Dementia Research Centre (DRC), Institute of Neurology, University College London, London, UK.
Neuroimage. 2010 Apr 1;50(2):516-23. doi: 10.1016/j.neuroimage.2009.12.059. Epub 2009 Dec 23.
We describe an improved method of measuring brain atrophy rates from serial MRI for multi-site imaging studies of Alzheimer's disease (AD). The method (referred to as KN-BSI) improves an existing brain atrophy measurement technique-the boundary shift integral (classic-BSI), by performing tissue-specific intensity normalization and parameter selection. We applied KN-BSI to measure brain atrophy rates of 200 normal and 141 AD subjects using baseline and 1-year MRI scans downloaded from the Alzheimer's Disease Neuroimaging Initiative database. Baseline and repeat images were reviewed as pairs by expert raters and given quality scores. Including all image pairs, regardless of quality score, mean KN-BSI atrophy rates were 0.09% higher (95% CI 0.03% to 0.16%, p=0.007) than classic-BSI rates in controls and 0.07% higher (-0.01% to 0.16%, p=0.07) higher in ADs. The SD of the KN-BSI rates was 22% lower (15% to 29%, p<0.001) in controls and 13% lower (6% to 20%, p=0.001) in ADs, compared to classic-BSI. Using these results, the estimated sample size (needed per treatment arm) for a hypothetical trial of a treatment for AD (80% power, 5% significance to detect a 25% reduction in atrophy rate) would be reduced from 120 to 81 (a 32% reduction, 95% CI=18% to 45%, p<0.001) when using KN-BSI instead of classic-BSI. We concluded that KN-BSI offers more robust brain atrophy measurement than classic-BSI and substantially reduces sample sizes needed in clinical trials.
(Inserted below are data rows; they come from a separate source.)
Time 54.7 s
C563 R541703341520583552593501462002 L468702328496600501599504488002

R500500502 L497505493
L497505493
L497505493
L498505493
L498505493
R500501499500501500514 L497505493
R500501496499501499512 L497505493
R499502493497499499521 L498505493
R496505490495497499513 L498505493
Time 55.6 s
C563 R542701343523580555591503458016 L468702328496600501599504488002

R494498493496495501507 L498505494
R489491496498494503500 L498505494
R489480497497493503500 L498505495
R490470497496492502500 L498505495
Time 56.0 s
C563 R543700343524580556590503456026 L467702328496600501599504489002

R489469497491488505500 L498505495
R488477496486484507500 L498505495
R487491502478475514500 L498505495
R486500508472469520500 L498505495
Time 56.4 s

我们描述了一种改进的方法,用于从阿尔茨海默病(AD)的多站点成像研究的连续 MRI 中测量脑萎缩率。该方法(称为 KN-BSI)通过执行组织特异性强度归一化和参数选择,改进了现有的脑萎缩测量技术——边界位移积分(经典-BSI)。我们应用 KN-BSI 测量了来自阿尔茨海默病神经影像学倡议数据库的 200 名正常和 141 名 AD 患者的基线和 1 年 MRI 扫描的脑萎缩率。基线和重复图像由专家评估员作为配对进行审查,并给出质量评分。包括所有图像对,无论质量评分如何,KN-BSI 萎缩率在对照组中平均高 0.09%(95%CI 0.03%至 0.16%,p=0.007),在 AD 中高 0.07%(-0.01%至 0.16%,p=0.07)。与经典-BSI 相比,KN-BSI 率的 SD 在对照组中低 22%(15%至 29%,p<0.001),在 AD 中低 13%(6%至 20%,p=0.001)。使用这些结果,对于 AD 治疗的假设试验(80%的功效,5%的显著性以检测萎缩率降低 25%),使用 KN-BSI 而不是经典-BSI 时,每个治疗臂所需的估计样本量(需要)将从 120 减少到 81(减少 32%,95%CI=18%至 45%,p<0.001)。我们得出结论,KN-BSI 提供了比经典-BSI 更稳健的脑萎缩测量,并且大大减少了临床试验所需的样本量。